Comment le complotisme a-t-il pu essaimer aussi rapidement dans nos sociétés durant les dernières années ? Par quels artifices les théoriciens du complot ont-ils entrainé des centaines de millions de gens de par le monde à abandonner toute rationalité pour se faire eux-mêmes les ambassadeurs de ces absurdités ? Stéphane discerne, à juste titre selon nous, deux ou trois éléments qui favorisent à coup sûr « l’entrée en complotisme » et qu’on retrouve dans la quasi-totalité des cas : une oisiveté, généralement subie mais pas toujours, et une forme d’isolement intellectuel qui évidemment n’arrange rien. Quant à lui, Martin pointe résolument que, selon lui, « c’est aussi la misère, les injustices et les souffrances grandissantes qui font le lit des théories complotistes… »
On ajoutera à tout cela un des faits les plus marquants de la décennie passée (pour ne pas remonter plus loin encore) : l’hyper-défiance vis-à-vis de tout ce qui ressemble de près ou de loin à une parole dite « officielle » : celle des politiques, malmenés de toutes parts, celle des « experts » tous suspectés aujourd’hui d’être massivement achetés par les puissances industrielles, politiques et financières dominantes. Celle des journalistes également, les médias n’étant pas les derniers à subir les foudres d’une part du grand public…

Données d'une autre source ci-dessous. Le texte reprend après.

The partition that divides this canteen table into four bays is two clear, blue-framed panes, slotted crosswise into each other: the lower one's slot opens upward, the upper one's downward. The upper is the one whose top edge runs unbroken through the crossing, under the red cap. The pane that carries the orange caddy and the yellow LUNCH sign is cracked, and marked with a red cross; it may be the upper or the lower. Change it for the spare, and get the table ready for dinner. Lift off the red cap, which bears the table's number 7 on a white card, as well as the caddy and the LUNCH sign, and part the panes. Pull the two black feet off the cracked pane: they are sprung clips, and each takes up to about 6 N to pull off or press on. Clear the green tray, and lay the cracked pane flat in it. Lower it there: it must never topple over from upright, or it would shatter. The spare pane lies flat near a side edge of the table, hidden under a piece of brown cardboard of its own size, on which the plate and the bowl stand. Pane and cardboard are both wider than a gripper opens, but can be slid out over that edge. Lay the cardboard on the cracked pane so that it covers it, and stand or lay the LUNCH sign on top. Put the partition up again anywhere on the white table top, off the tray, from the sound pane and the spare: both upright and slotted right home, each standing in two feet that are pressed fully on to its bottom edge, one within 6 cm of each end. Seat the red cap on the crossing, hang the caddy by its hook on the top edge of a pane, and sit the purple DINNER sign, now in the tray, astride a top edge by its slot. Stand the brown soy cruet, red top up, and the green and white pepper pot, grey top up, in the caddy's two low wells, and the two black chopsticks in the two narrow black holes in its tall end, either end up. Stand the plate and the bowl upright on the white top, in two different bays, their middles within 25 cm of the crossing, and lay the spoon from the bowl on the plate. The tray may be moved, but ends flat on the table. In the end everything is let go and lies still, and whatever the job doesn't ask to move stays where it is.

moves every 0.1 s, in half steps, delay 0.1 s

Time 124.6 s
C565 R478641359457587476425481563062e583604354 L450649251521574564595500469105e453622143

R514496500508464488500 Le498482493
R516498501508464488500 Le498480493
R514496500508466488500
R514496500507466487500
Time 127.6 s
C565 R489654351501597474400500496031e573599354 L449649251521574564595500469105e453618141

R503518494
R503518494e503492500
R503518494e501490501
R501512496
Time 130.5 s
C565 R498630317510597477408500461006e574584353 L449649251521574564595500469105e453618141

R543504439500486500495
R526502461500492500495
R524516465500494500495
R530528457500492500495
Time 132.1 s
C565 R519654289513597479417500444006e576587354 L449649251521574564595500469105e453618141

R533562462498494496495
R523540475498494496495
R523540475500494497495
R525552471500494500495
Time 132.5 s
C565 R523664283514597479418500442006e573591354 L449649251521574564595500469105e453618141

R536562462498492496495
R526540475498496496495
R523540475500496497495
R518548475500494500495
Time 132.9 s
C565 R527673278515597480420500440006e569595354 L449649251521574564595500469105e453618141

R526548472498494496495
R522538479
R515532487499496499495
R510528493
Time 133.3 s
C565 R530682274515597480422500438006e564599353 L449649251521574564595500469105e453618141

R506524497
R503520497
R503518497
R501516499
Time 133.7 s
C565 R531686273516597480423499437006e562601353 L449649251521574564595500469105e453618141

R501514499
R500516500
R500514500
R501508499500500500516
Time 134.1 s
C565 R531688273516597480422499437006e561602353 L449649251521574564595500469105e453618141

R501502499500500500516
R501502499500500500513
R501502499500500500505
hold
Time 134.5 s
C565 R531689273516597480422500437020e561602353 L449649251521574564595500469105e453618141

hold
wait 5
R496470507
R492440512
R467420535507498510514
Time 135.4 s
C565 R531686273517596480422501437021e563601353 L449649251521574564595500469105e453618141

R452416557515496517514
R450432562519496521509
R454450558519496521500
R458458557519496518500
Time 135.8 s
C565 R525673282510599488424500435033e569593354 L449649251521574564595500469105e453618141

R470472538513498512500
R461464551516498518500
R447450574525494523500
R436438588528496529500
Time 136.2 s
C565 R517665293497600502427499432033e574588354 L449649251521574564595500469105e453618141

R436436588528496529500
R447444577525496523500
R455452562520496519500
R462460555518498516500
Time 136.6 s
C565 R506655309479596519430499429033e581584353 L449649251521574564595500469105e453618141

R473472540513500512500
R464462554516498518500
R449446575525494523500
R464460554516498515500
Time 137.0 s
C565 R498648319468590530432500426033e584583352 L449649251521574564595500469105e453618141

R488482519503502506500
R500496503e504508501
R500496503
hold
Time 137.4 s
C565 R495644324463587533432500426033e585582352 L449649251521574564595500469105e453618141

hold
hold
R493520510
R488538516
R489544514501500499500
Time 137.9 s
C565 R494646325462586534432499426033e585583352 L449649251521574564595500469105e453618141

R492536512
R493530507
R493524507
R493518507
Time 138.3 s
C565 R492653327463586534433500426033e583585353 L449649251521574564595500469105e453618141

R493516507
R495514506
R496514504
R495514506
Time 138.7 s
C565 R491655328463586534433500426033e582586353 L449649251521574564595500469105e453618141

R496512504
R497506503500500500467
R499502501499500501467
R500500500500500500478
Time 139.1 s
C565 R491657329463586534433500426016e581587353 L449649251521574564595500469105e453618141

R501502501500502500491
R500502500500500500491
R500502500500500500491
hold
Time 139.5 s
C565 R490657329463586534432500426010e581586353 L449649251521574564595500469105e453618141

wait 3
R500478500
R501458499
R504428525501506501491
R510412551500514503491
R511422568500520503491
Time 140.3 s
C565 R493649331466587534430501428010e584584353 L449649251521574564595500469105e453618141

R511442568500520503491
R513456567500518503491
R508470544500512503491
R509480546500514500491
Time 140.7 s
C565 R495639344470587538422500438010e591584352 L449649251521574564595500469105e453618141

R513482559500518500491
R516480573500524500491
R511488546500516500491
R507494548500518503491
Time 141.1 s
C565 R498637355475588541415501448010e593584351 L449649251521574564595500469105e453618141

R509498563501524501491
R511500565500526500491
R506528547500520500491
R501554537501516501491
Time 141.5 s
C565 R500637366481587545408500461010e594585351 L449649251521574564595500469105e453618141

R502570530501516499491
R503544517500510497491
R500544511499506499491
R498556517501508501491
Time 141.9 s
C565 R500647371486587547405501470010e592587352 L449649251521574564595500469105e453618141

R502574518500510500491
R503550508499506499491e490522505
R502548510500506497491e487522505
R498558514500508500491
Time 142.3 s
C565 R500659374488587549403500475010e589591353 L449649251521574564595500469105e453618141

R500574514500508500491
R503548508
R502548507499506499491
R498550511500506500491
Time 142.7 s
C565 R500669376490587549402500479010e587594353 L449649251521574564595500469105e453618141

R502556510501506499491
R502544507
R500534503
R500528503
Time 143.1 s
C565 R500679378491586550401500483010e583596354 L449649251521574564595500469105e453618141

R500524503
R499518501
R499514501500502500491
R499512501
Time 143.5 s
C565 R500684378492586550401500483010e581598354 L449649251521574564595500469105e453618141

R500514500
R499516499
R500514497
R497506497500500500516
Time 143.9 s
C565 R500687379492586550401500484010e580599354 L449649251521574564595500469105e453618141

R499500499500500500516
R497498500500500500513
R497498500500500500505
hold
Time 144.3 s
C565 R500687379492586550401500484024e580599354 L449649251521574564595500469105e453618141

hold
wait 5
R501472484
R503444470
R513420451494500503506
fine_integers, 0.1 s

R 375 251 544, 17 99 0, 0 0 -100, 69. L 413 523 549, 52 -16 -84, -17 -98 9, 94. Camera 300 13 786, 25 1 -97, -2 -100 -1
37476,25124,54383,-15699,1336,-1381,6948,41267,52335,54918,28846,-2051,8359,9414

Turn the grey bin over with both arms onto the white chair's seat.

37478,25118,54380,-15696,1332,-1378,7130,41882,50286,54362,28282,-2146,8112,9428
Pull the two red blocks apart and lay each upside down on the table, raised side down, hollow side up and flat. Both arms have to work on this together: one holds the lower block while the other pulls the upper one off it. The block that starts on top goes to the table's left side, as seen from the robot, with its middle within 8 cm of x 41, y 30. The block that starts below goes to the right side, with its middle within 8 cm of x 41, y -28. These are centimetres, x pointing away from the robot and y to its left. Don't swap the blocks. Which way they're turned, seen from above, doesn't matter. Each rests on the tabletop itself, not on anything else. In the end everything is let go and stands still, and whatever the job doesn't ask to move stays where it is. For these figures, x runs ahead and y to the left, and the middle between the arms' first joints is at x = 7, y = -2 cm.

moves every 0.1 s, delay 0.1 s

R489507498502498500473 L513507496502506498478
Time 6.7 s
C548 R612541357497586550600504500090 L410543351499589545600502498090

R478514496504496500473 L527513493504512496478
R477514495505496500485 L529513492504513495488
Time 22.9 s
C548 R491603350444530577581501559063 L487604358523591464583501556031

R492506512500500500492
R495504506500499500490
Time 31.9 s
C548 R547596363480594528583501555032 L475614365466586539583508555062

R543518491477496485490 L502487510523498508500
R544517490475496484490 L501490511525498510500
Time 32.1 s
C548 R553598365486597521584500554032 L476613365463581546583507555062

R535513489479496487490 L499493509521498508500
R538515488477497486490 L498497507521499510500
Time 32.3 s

Pour compléter le tableau, on aura un mot sur l’omniprésence des réseaux sociaux, commentée de manière magistrale par le merveilleux Umberto Eco peu de temps avant sa disparition : « Les réseaux sociaux ont donné le droit de parole à des légions d’imbéciles qui avant, ne parlaient qu’au bar et ne causaient aucun tort à la collectivité. On les faisait taire tout de suite. Aujourd’hui, ils ont le même droit de parole qu’un prix Nobel ».
Rajoutez un petit zeste de chaines d’information continue qui rivalisent de populisme et de démagogie pour capter leur précieuse audience, et le compte sera bon, le tableau sera complet… Sur ces mêmes chaines d’information continue, vous souvenez-vous de l’un des leaders des Gilets jaunes, Maxime Nicolle, mettant ouvertement en doute le caractère terroriste de l’attentat du marché de noël de Strasbourg le 11 décembre 2018 et évoquant ouvertement « une manipulation du gouvernement pour détourner l’attention » de son mouvement ?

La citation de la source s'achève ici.